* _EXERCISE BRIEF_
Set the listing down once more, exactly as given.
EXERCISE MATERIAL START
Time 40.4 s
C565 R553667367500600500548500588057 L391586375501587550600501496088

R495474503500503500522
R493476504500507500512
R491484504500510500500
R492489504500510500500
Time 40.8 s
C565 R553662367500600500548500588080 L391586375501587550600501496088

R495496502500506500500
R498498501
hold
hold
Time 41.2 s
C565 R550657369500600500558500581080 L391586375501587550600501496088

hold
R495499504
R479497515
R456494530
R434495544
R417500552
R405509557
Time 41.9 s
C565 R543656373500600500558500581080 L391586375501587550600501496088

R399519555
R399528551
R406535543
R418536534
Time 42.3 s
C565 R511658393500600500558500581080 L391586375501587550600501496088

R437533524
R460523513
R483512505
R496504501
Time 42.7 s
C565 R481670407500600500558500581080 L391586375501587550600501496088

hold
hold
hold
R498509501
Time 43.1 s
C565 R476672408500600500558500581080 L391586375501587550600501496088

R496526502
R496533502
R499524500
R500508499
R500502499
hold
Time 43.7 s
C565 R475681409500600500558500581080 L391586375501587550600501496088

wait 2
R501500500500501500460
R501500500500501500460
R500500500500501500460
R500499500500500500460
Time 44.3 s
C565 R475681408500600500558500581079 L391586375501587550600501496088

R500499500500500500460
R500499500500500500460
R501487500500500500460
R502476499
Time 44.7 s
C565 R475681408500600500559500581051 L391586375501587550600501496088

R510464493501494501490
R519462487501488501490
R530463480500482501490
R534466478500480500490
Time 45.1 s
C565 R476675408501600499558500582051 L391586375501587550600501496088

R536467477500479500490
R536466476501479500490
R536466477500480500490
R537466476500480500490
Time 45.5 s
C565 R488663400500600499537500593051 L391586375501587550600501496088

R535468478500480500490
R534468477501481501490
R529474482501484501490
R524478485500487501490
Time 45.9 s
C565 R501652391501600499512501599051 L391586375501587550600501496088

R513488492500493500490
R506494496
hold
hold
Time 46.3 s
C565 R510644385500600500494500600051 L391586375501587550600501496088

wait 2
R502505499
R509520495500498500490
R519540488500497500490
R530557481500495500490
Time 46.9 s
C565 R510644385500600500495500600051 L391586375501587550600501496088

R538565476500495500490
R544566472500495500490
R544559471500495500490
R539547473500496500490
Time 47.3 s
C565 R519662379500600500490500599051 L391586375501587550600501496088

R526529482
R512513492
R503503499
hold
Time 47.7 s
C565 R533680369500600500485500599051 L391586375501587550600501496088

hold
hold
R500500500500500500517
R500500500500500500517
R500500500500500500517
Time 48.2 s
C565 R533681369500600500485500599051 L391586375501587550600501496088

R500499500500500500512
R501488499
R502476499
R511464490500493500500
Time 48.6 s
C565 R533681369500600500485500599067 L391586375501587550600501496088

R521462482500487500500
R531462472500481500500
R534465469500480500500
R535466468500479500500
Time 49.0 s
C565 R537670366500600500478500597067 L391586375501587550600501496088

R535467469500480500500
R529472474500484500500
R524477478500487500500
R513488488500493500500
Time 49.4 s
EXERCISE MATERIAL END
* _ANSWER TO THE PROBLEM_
Time 40.4 s
C565 R553667367500600500548500588057 L391586375501587550600501496088

R495474503500503500522
R493476504500507500512
R491484504500510500500
R492489504500510500500
Time 40.8 s
C565 R553662367500600500548500588080 L391586375501587550600501496088

R495496502500506500500
R498498501
hold
hold
Time 41.2 s
C565 R550657369500600500558500581080 L391586375501587550600501496088

hold
R495499504
R479497515
R456494530
R434495544
R417500552
R405509557
Time 41.9 s
C565 R543656373500600500558500581080 L391586375501587550600501496088

R399519555
R399528551
R406535543
R418536534
Time 42.3 s
C565 R511658393500600500558500581080 L391586375501587550600501496088

R437533524
R460523513
R483512505
R496504501
Time 42.7 s
C565 R481670407500600500558500581080 L391586375501587550600501496088

hold
hold
hold
R498509501
Time 43.1 s
C565 R476672408500600500558500581080 L391586375501587550600501496088

R496526502
R496533502
R499524500
R500508499
R500502499
hold
Time 43.7 s
C565 R475681409500600500558500581080 L391586375501587550600501496088

wait 2
R501500500500501500460
R501500500500501500460
R500500500500501500460
R500499500500500500460
Time 44.3 s
C565 R475681408500600500558500581079 L391586375501587550600501496088

R500499500500500500460
R500499500500500500460
R501487500500500500460
R502476499
Time 44.7 s
C565 R475681408500600500559500581051 L391586375501587550600501496088

R510464493501494501490
R519462487501488501490
R530463480500482501490
R534466478500480500490
Time 45.1 s
C565 R476675408501600499558500582051 L391586375501587550600501496088

R536467477500479500490
R536466476501479500490
R536466477500480500490
R537466476500480500490
Time 45.5 s
C565 R488663400500600499537500593051 L391586375501587550600501496088

R535468478500480500490
R534468477501481501490
R529474482501484501490
R524478485500487501490
Time 45.9 s
C565 R501652391501600499512501599051 L391586375501587550600501496088

R513488492500493500490
R506494496
hold
hold
Time 46.3 s
C565 R510644385500600500494500600051 L391586375501587550600501496088

wait 2
R502505499
R509520495500498500490
R519540488500497500490
R530557481500495500490
Time 46.9 s
C565 R510644385500600500495500600051 L391586375501587550600501496088

R538565476500495500490
R544566472500495500490
R544559471500495500490
R539547473500496500490
Time 47.3 s
C565 R519662379500600500490500599051 L391586375501587550600501496088

R526529482
R512513492
R503503499
hold
Time 47.7 s
C565 R533680369500600500485500599051 L391586375501587550600501496088

hold
hold
R500500500500500500517
R500500500500500500517
R500500500500500500517
Time 48.2 s
C565 R533681369500600500485500599051 L391586375501587550600501496088

R500499500500500500512
R501488499
R502476499
R511464490500493500500
Time 48.6 s
C565 R533681369500600500485500599067 L391586375501587550600501496088

R521462482500487500500
R531462472500481500500
R534465469500480500500
R535466468500479500500
Time 49.0 s
C565 R537670366500600500478500597067 L391586375501587550600501496088

R535467469500480500500
R529472474500484500500
R524477478500487500500
R513488488500493500500
Time 49.4 s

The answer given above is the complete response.